Help foster your child’s creativity and imagination with these fun toy activities.
by Michelle Anthony, PhD via Scholastic
Open-ended toys: These are toys that can be played without an end goal in mind, encouraging creative problem solving and fostering imagination.
- Blocks: Foster thinking such as measurement, equality, balance, shape, spatial relationships, cause-and-effect, physical properties, gravity, etc. Think of many different kinds: wooden, bristle, Duplo®, etc. Magnetic and foam blocks are particularly good for younger infants, whose coordination is less developed.

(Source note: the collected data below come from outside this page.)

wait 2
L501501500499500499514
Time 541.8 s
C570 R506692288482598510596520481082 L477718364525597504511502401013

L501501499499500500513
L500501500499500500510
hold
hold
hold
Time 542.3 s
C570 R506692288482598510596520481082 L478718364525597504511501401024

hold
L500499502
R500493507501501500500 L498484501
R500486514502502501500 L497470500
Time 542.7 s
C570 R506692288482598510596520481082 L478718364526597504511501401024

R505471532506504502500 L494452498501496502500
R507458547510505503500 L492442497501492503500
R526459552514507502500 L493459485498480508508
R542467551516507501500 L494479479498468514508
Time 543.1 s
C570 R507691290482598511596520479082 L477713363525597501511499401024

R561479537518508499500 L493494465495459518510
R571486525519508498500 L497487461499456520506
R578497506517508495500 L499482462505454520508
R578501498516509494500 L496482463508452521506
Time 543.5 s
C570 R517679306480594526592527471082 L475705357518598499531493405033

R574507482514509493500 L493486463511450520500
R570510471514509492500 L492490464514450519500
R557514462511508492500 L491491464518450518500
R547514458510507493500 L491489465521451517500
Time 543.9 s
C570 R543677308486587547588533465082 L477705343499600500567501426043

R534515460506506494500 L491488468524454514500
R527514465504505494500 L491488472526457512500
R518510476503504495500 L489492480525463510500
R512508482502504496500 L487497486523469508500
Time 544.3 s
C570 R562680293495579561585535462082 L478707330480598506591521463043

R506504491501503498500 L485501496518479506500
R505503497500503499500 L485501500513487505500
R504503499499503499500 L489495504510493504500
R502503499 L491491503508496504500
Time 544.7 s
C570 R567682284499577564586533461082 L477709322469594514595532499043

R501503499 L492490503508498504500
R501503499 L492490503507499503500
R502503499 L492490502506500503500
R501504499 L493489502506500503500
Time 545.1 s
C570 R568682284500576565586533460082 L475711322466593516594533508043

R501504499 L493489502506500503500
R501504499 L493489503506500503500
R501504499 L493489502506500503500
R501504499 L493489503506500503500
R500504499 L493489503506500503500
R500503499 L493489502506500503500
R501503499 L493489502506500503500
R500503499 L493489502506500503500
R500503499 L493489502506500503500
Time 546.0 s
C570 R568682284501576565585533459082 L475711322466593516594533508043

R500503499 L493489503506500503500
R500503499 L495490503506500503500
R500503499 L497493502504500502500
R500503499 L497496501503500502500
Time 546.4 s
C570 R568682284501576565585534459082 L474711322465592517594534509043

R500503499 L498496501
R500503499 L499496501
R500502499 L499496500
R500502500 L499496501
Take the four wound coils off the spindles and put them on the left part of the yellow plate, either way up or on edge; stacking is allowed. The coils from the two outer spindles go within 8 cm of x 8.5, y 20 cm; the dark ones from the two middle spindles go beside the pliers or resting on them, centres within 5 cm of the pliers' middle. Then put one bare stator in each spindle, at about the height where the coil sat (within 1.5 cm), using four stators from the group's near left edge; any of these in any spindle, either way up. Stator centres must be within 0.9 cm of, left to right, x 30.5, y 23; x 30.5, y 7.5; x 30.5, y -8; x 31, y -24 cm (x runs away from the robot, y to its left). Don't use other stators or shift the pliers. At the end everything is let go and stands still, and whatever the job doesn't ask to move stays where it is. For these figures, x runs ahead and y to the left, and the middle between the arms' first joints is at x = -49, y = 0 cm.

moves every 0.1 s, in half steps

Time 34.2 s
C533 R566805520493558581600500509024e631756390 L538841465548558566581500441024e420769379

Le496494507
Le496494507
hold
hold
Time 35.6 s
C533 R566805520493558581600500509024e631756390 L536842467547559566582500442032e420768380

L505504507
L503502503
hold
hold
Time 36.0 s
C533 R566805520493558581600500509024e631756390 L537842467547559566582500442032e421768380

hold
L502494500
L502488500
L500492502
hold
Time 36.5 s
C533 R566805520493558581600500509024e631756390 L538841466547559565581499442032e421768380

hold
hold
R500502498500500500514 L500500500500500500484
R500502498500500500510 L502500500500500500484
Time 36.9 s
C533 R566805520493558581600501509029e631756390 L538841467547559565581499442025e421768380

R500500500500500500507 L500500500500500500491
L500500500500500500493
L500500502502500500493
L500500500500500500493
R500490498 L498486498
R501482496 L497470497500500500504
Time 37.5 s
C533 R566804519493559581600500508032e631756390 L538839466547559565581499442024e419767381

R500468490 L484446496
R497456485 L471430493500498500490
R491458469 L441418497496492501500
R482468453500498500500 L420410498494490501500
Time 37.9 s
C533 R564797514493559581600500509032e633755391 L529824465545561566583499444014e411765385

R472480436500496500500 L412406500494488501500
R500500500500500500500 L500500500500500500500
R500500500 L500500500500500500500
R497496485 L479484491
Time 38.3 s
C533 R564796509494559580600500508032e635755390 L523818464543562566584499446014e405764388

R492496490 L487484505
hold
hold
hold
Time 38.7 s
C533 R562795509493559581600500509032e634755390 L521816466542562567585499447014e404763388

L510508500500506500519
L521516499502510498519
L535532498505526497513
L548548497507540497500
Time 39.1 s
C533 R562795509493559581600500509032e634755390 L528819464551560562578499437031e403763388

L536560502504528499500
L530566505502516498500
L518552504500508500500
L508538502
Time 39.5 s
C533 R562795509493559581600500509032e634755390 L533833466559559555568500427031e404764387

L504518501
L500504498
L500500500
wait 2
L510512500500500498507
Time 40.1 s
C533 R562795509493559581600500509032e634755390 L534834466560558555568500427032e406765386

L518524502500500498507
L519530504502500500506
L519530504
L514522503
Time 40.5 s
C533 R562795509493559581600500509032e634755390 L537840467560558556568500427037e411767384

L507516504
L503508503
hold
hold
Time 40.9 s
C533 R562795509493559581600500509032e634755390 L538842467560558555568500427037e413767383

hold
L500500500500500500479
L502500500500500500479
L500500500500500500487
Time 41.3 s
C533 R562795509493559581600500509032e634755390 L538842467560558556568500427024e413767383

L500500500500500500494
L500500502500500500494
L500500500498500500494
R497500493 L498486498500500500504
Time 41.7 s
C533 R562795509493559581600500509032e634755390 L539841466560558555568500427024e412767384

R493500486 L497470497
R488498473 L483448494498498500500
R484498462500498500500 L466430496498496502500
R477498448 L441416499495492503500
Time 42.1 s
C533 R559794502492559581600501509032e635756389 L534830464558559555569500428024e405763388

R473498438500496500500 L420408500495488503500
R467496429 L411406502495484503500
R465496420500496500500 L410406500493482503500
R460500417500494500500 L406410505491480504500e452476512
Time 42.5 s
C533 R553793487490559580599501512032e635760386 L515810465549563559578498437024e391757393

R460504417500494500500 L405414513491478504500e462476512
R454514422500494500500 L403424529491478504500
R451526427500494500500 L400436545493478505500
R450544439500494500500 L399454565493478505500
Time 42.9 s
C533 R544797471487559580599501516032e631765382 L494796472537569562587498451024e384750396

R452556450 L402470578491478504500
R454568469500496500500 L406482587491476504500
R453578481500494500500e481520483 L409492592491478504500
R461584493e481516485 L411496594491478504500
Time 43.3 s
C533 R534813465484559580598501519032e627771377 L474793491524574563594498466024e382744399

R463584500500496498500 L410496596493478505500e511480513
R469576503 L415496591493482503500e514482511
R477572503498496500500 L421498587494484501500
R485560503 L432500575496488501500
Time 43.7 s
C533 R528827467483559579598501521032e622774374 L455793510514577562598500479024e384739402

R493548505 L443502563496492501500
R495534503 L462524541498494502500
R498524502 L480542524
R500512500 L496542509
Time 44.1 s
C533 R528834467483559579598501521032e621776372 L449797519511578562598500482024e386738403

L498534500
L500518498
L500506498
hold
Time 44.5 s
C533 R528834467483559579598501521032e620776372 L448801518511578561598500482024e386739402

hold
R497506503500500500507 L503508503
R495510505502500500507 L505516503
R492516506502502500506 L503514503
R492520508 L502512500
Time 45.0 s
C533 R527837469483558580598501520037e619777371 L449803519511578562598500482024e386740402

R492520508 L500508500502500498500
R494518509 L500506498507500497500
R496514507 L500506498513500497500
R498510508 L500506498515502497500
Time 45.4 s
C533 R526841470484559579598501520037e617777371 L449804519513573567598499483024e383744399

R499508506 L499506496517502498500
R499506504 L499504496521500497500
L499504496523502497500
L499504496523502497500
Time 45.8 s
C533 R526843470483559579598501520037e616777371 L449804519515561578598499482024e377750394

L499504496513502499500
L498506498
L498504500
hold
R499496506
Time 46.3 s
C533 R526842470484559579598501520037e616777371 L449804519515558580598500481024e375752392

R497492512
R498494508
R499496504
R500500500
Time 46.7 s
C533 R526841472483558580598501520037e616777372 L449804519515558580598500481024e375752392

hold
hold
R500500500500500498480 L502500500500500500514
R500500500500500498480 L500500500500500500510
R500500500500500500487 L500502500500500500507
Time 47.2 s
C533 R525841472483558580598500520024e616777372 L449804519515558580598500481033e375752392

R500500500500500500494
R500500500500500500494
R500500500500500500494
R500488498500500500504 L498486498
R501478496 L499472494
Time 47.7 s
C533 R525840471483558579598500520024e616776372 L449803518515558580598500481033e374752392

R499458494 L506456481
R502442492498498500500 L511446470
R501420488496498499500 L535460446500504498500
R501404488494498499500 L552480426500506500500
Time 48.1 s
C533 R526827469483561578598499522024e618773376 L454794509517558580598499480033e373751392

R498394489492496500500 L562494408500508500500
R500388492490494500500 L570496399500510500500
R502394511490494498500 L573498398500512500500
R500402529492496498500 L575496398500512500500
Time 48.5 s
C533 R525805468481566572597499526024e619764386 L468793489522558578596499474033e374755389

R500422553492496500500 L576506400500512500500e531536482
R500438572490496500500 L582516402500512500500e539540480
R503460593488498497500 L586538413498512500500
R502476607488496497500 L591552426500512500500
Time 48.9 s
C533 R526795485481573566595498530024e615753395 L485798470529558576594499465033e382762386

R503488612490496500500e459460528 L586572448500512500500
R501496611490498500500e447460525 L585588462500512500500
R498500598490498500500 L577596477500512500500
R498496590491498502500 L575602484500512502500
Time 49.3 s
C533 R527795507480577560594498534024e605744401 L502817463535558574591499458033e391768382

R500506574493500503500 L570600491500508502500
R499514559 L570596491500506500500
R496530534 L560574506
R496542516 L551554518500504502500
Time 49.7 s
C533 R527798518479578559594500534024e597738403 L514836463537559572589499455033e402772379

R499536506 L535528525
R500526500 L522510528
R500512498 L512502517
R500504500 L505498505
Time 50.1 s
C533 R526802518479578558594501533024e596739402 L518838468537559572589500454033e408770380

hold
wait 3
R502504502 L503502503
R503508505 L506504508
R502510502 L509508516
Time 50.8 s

- Dress Up Props: As toddlers develop, dress up and symbolic play fosters creativity! A dress up bin that leaves lots to your child’s imagination is a perfect way to enhance thinking.
- Pretend Play: As toddlers develop, their imaginary play skyrockets. Support your child’s creative thinking with people or animal figures, vehicles, puppets, etc., allowing them to weave their own storylines.
- Books: Remember that books can be toys as well! Get baby-safe sturdy board books, or cloth or bath ones. From simple stories, to pop out pieces, to touch and feel, to wordless tales, books can take your child to magical places…be sure you are along for the ride!
- Puzzles: While there is usually one set solution for a puzzle, there are many ways to get there. You can also use puzzle pieces as puppets or for storytelling. And many make sounds, foster thinking skills, or otherwise engage very young learners.
- Storytelling Pieces: Think magnets of family photos, felt shapes or objects that move around felt attached to a cork board, etc. Talk with your child about what he is doing, or create an ad hoc silly story on the spot.
Art Materials: Make sure these are always non-toxic and baby-safe. Getting chunky ones makes them easier for younger children to hold. Washable items make clean up easier!
- Think crayons, markers, paints, chalk, stampers, Dot Stampers (low mess!), etc.
- Don’t forget playdough, clay, and other soft malleable substances (e.g., cornstarch and water is a magical experience!)
- Collage materials, if safe and supervised, are great ways to extend thinking and make art more three-dimensional. Think yarn, lace, fabric scraps, floral foam, chenille stems, even cardboard paint chip samples will add color and design!
- With supervision, introduce scissors, tape, glue, and other materials by letting your child explore with no end goal in mind.
- Do finger paints, shaving cream play, or other messy art in the tub for easy clean up.
- Worried your baby puts everything in her mouth? Don’t let this stifle creativity! Why not add a dab of food coloring to your baby’s yogurt and let him “paint” his tray? Love what she did? “Capture” it by placing paper atop it and gently pressing to get a reverse print to dry and hang. Instant art!